Así como los médicos se enorgullecen de salvar vidas y los músicos de hacérnosla menos absurda con cumbias y boleros, a mí me recorre un escalofrío de orgullo ancestral cuando empiezo mi clase diciendo: "Contar historias es una de las costumbres más antiguas del ser humano". Me gusta creer que mis alumnos pueden descubrir el paralelo entre su profesor que agita las manos junto al ecran y esa mujer del paleolítico con las tetas al aire que intenta explicarle algo al resto de la tribu.

¿De qué les está hablando? No lo sabemos. Probablemente su lenguaje aún sea rudimentario y esté compuesto de señas y gruñidos. Pero esos primeros mensajes ayudaron a ese grupo humano a sobrevivir. Alguno de ellos aprendió que no debía comer ciertos frutos, que el camino al río era menos peligroso por un atajo, que la carne sabía mejor si se le exponía al fuego. Entonces fue y se lo contó a los demás.

Gracias a esos mensajes, logramos esquivar el brutal zarpazo de la extinción. Después pasaron cientos de miles de años y perfeccionamos los canales de comunicación a niveles increíbles. Aparecieron el abecedario, la imprenta de Gutenberg, los telegramas, la radio, la TV, los teléfonos celulares, las vídeollamadas, Facebook, Twitter, historias de Instagram de todas partes del mundo. Esta mañana, incluso antes de lavarnos la cara y tomar desayuno, ya íbamos enterados de lo que sucedía a miles de kilómetros en España, Italia y China. Gracias a esa información de tribus lejanas, podemos tomar decisiones acertadas para enfrentarnos al nuevo peligro que nos acecha afuera de la cueva. Aprovechémosla.

Pero esa no es la única razón por la que nos comunicamos.

Cuenta Yuval Noah Harari en su hermoso libro SAPIENS, que una de las teorías del desarrollo del lenguaje humano está asociada al chismorreo. Un mono es capaz de avisarle a otro: ¡Cuidado, un león! Y las abejas pueden indicarle al resto de la colmena, con un complejo baile sobre el panal, el lugar exacto donde han encontrado polen y además decirles en qué cantidad. Un ser humano, además de indicarle a otro dónde queda el mercado y si hay oferta de tomates, puede contarle con quién se cruzó en el camino, si ese amigo se veía triste o alegre y si lo habían ascendido en el trabajo. A los seres humanos les importa esta información social porque les ayuda a saber en quién confiar, cómo relacionarse y, sobretodo, les ayuda a desarrollar un tipo de cooperación más estrecha y compleja entre todos los individuos de su comunidad.

¿Será que nosotros seguimos utilizando la comunicación con ese último fin? Mmm.

Dice Harari que hace 70 000 años ya éramos capaces de sentarnos a conversar durante horas, tal como hacemos ahora por chats de Whatsapp. ¿No es alucinante? Incluso 50 mil años antes de domesticar plantas y animales y establecer asentamientos fijos, el ser humano ya se pasaba el día conversando.

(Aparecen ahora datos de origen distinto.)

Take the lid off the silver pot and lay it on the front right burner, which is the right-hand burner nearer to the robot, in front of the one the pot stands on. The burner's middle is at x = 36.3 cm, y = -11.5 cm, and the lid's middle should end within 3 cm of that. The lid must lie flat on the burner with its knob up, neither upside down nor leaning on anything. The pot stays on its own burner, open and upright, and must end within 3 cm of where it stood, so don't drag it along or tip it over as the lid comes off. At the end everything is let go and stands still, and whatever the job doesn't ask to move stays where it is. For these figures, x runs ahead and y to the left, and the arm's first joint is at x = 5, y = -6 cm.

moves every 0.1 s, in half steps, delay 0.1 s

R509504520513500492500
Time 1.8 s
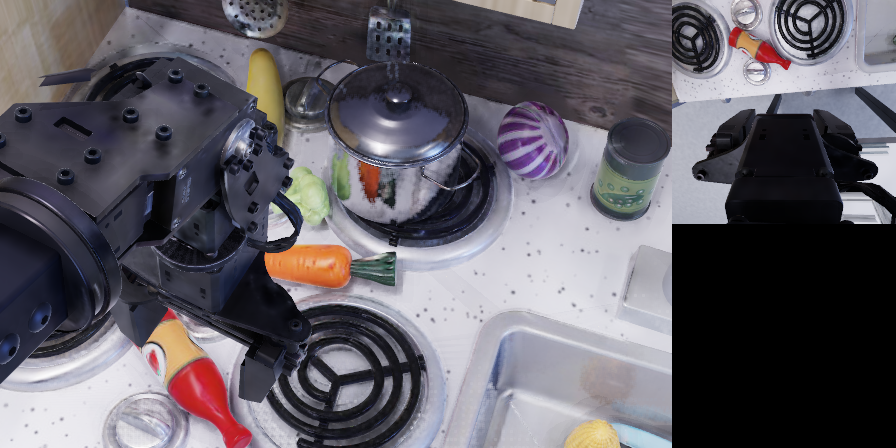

Empecé a escribir esto porque ayer entré a leer el muro de Facebook de una de mis mejores amigas que vive en Barcelona. Ella, al igual que otros amigos, está llevando un diario de la cuarentena. Lo leí mientras almorzaba y la sentí cerca. Supe que ella es la designada en su hogar para hacer las compras, que hospitales, morgues y cementerios han colapsado, que están montando hospitales de campaña donde antes había tiendas y que allá también hay desquiciados que acaparan productos de primera necesidad mientras el personal médico hace guardias de 24 horas. Para tapar el hueco que le va creciendo en el corazón, también cuenta algunas cosas bonitas, como que sus vecinos brindan con ella cuando sale a tomarse una copa al balcón o que para no aburrirse hace arqueología en casa y encuentra objetos maravillosos.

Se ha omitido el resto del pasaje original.